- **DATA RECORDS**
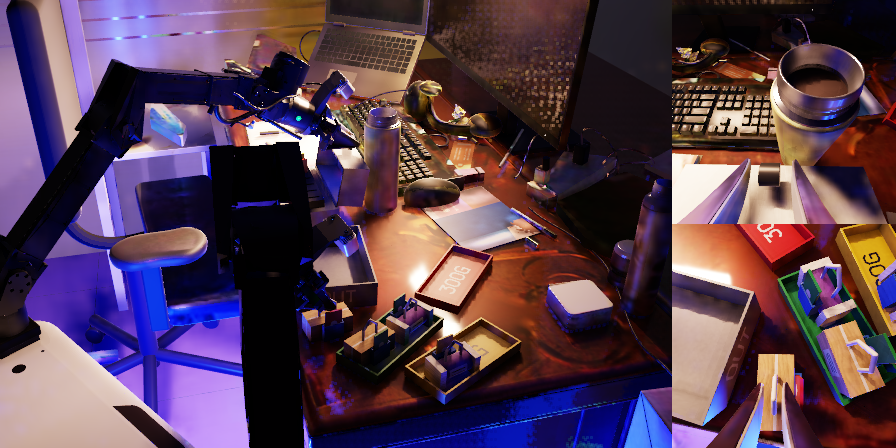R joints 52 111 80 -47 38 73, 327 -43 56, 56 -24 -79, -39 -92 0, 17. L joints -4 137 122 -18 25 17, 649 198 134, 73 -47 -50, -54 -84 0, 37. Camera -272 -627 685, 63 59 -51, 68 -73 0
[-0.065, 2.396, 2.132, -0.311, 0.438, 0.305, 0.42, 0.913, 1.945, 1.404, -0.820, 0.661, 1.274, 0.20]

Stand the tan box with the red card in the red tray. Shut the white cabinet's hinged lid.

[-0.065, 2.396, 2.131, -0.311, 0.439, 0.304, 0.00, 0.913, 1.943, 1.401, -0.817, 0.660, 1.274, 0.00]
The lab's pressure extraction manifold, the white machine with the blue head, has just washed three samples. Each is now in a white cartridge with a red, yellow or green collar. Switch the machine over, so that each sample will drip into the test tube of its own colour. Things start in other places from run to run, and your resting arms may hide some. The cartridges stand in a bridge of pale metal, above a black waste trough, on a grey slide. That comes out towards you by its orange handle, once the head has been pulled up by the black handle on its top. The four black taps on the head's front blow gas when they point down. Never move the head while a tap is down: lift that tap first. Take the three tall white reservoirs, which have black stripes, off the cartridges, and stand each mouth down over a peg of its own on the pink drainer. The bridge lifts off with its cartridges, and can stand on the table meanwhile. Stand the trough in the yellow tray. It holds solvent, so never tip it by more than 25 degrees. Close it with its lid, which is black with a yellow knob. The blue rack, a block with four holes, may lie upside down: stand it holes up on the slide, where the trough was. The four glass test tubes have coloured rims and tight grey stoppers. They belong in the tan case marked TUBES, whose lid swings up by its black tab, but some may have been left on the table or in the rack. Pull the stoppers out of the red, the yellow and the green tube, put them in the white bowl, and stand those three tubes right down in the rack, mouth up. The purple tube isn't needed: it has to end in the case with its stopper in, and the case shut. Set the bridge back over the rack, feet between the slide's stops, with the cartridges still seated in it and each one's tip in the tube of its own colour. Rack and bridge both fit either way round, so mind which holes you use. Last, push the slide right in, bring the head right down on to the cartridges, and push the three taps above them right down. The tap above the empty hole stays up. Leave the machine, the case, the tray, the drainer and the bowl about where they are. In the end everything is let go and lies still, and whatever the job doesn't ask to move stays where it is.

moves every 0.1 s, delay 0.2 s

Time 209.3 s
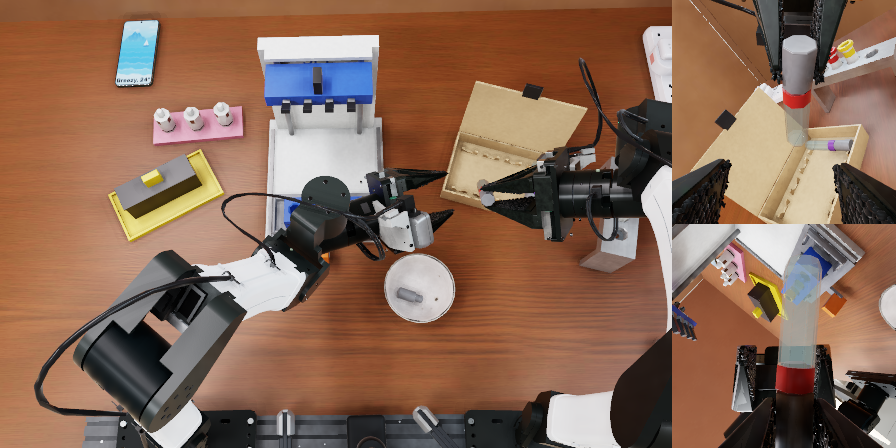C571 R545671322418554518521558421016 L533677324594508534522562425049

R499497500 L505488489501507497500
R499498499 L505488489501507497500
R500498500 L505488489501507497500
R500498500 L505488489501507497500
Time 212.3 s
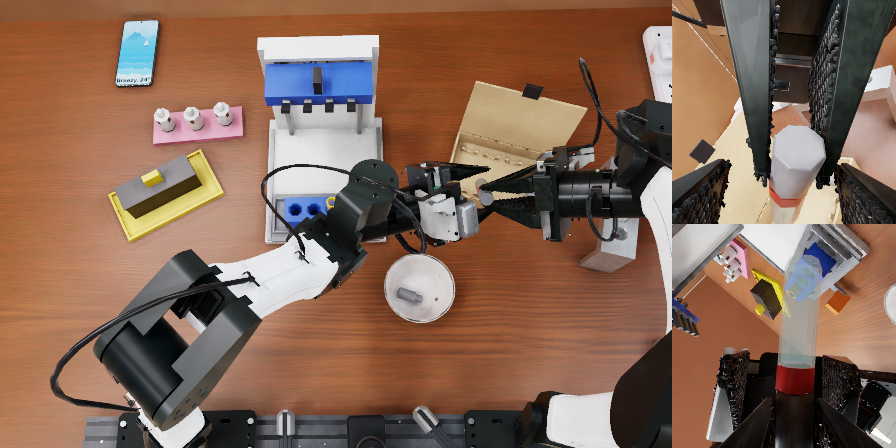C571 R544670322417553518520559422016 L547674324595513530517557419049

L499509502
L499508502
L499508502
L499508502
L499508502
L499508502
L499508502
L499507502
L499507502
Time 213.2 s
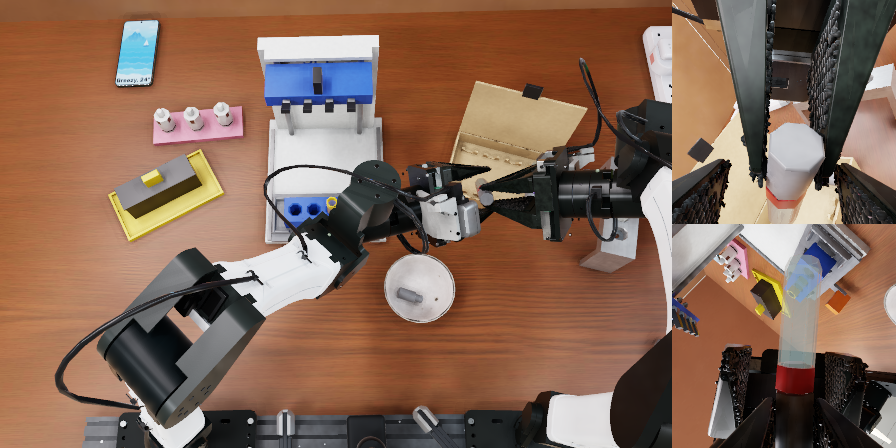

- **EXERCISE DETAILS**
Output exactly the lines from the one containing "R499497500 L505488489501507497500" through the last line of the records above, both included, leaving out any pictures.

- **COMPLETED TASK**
R499497500 L505488489501507497500
R499498499 L505488489501507497500
R500498500 L505488489501507497500
R500498500 L505488489501507497500
Time 212.3 s
C571 R544670322417553518520559422016 L547674324595513530517557419049

L499509502
L499508502
L499508502
L499508502
L499508502
L499508502
L499508502
L499507502
L499507502
Time 213.2 s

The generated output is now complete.